2. Counsel for the appellants submitted before us that having regard to the proved facts of the case the appellants could not be said to have committed any offence under Section 395 or 397 IPC because they sought merely to assert a bonafide claim of right in fishing in the tank which they believed to belong to the Government. The concurrent findings of fact of the Court below, viz, Sessions Judge and the High Court, which are based on a fair and complete consideration of the oral and documentary evidence led by the prosecution is that the tank in question belonged to private persons viz, the complainants which was leased out to them from year to year. During the period of the occurrence PW-6 was the person to whom the tank was leased. According to the prosecution as many as 400 persons variously armed with deadly weapons came to the tank, tried forcibly to take away fishes from the tank and when the witnesses protested they were threatened with dire consequences and even with the fear of death if they tried to interfere with the act of theft sought to be committed by the appellants. The Courts below have accepted the prosecution case in toto. The appellants have not produced a single document to show that the tank belonged to the Government or that there was any iota of evidence to support the appellants stand that they had any bonafide claim to the tank. It is well settled that the question of bonafied claim of right arises only where the accused show to the Courts satisfaction that their belief is reasonable and is based on some documents or title, however, weak it may be.

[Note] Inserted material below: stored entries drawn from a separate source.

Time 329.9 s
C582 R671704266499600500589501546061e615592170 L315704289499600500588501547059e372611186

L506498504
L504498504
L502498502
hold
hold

3. In the instant case, however, the appellants sought to fish in the tank by sheer force of arms. For these reasons we are unable to agree with the Counsel for the appellants that the case of dacoity has not been made out or that the case would only be one of simple theft.

4. So far as appellants Nos. 1, 2 and 3 are concerned there is consistent evidence of the prosecution witnesses to show that they were armed with deadly weapons and actually brandished them and threatened the complainants not to interfere with their fishing in the tank. The evidence also established that fishes of the value of Rs. 400/- were taken away by the appellants. In these circumstances, therefore, there can be no doubt so far as appellants Nos. 1, 2 and 3 are concerned that they were clearly guilty of Section 395/397 and the High Court was fully justified in imposing the minimum sentence required under the law viz, 7 years. So far as the appellants Nos. 4 to 12 are concerned they have been convicted only under Section 395 and in the peculiar circumstances of this case we feel that the sentence given to them errs on the side of severity. We, therefore, while maintaining the conviction of the appellants Nos. 4 to 12 under Section 395 of the IPC, reduce the sentence to three years R.I. The appellant will of course get the benefit of Section 428 of the Cr.P.C. in computing the period of sentence already served. With this modification the appeal is dismissed.